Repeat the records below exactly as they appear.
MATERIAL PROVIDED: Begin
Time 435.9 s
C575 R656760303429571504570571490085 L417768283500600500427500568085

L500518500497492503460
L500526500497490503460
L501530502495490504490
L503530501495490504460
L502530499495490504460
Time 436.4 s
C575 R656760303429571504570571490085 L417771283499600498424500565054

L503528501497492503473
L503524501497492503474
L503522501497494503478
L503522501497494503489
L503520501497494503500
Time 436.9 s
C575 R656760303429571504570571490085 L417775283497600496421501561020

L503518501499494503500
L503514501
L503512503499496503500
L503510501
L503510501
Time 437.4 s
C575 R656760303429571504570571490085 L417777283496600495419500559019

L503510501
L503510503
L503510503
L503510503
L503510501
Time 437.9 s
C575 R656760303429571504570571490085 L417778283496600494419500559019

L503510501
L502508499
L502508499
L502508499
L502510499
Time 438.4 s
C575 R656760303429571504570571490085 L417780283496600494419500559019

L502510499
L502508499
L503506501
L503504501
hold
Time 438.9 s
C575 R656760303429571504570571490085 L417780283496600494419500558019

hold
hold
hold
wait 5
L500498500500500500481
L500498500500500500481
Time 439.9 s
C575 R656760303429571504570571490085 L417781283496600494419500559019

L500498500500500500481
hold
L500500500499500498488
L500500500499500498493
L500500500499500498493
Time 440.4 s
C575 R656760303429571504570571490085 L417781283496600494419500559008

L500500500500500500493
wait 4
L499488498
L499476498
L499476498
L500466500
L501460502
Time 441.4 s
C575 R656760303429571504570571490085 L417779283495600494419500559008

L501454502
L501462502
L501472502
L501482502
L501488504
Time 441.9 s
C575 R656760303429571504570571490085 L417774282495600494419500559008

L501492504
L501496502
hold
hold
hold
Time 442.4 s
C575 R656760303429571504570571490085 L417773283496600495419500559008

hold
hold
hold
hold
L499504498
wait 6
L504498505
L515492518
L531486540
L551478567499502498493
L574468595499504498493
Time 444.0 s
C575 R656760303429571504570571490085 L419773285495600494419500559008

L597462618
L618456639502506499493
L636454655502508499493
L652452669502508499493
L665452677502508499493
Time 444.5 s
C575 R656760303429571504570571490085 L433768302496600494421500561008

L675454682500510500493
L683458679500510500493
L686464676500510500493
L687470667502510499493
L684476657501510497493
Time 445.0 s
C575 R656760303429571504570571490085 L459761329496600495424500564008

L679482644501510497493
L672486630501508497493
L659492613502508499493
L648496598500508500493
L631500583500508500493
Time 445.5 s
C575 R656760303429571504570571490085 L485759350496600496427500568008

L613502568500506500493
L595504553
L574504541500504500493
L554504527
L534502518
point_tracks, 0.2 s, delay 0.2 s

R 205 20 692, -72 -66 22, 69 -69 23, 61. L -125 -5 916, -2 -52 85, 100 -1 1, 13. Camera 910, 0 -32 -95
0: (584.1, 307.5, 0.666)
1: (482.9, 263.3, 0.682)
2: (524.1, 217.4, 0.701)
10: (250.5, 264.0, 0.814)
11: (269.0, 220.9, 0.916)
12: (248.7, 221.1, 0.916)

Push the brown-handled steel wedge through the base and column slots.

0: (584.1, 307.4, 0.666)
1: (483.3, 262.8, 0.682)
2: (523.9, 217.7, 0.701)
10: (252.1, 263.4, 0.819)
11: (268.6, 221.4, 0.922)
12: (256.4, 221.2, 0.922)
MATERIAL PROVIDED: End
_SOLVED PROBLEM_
Time 435.9 s
C575 R656760303429571504570571490085 L417768283500600500427500568085

L500518500497492503460
L500526500497490503460
L501530502495490504490
L503530501495490504460
L502530499495490504460
Time 436.4 s
C575 R656760303429571504570571490085 L417771283499600498424500565054

L503528501497492503473
L503524501497492503474
L503522501497494503478
L503522501497494503489
L503520501497494503500
Time 436.9 s
C575 R656760303429571504570571490085 L417775283497600496421501561020

L503518501499494503500
L503514501
L503512503499496503500
L503510501
L503510501
Time 437.4 s
C575 R656760303429571504570571490085 L417777283496600495419500559019

L503510501
L503510503
L503510503
L503510503
L503510501
Time 437.9 s
C575 R656760303429571504570571490085 L417778283496600494419500559019

L503510501
L502508499
L502508499
L502508499
L502510499
Time 438.4 s
C575 R656760303429571504570571490085 L417780283496600494419500559019

L502510499
L502508499
L503506501
L503504501
hold
Time 438.9 s
C575 R656760303429571504570571490085 L417780283496600494419500558019

hold
hold
hold
wait 5
L500498500500500500481
L500498500500500500481
Time 439.9 s
C575 R656760303429571504570571490085 L417781283496600494419500559019

L500498500500500500481
hold
L500500500499500498488
L500500500499500498493
L500500500499500498493
Time 440.4 s
C575 R656760303429571504570571490085 L417781283496600494419500559008

L500500500500500500493
wait 4
L499488498
L499476498
L499476498
L500466500
L501460502
Time 441.4 s
C575 R656760303429571504570571490085 L417779283495600494419500559008

L501454502
L501462502
L501472502
L501482502
L501488504
Time 441.9 s
C575 R656760303429571504570571490085 L417774282495600494419500559008

L501492504
L501496502
hold
hold
hold
Time 442.4 s
C575 R656760303429571504570571490085 L417773283496600495419500559008

hold
hold
hold
hold
L499504498
wait 6
L504498505
L515492518
L531486540
L551478567499502498493
L574468595499504498493
Time 444.0 s
C575 R656760303429571504570571490085 L419773285495600494419500559008

L597462618
L618456639502506499493
L636454655502508499493
L652452669502508499493
L665452677502508499493
Time 444.5 s
C575 R656760303429571504570571490085 L433768302496600494421500561008

L675454682500510500493
L683458679500510500493
L686464676500510500493
L687470667502510499493
L684476657501510497493
Time 445.0 s
C575 R656760303429571504570571490085 L459761329496600495424500564008

L679482644501510497493
L672486630501508497493
L659492613502508499493
L648496598500508500493
L631500583500508500493
Time 445.5 s
C575 R656760303429571504570571490085 L485759350496600496427500568008

L613502568500506500493
L595504553
L574504541500504500493
L554504527
L534502518
point_tracks, 0.2 s, delay 0.2 s

R 205 20 692, -72 -66 22, 69 -69 23, 61. L -125 -5 916, -2 -52 85, 100 -1 1, 13. Camera 910, 0 -32 -95
0: (584.1, 307.5, 0.666)
1: (482.9, 263.3, 0.682)
2: (524.1, 217.4, 0.701)
10: (250.5, 264.0, 0.814)
11: (269.0, 220.9, 0.916)
12: (248.7, 221.1, 0.916)

Push the brown-handled steel wedge through the base and column slots.

0: (584.1, 307.4, 0.666)
1: (483.3, 262.8, 0.682)
2: (523.9, 217.7, 0.701)
10: (252.1, 263.4, 0.819)
11: (268.6, 221.4, 0.922)
12: (256.4, 221.2, 0.922)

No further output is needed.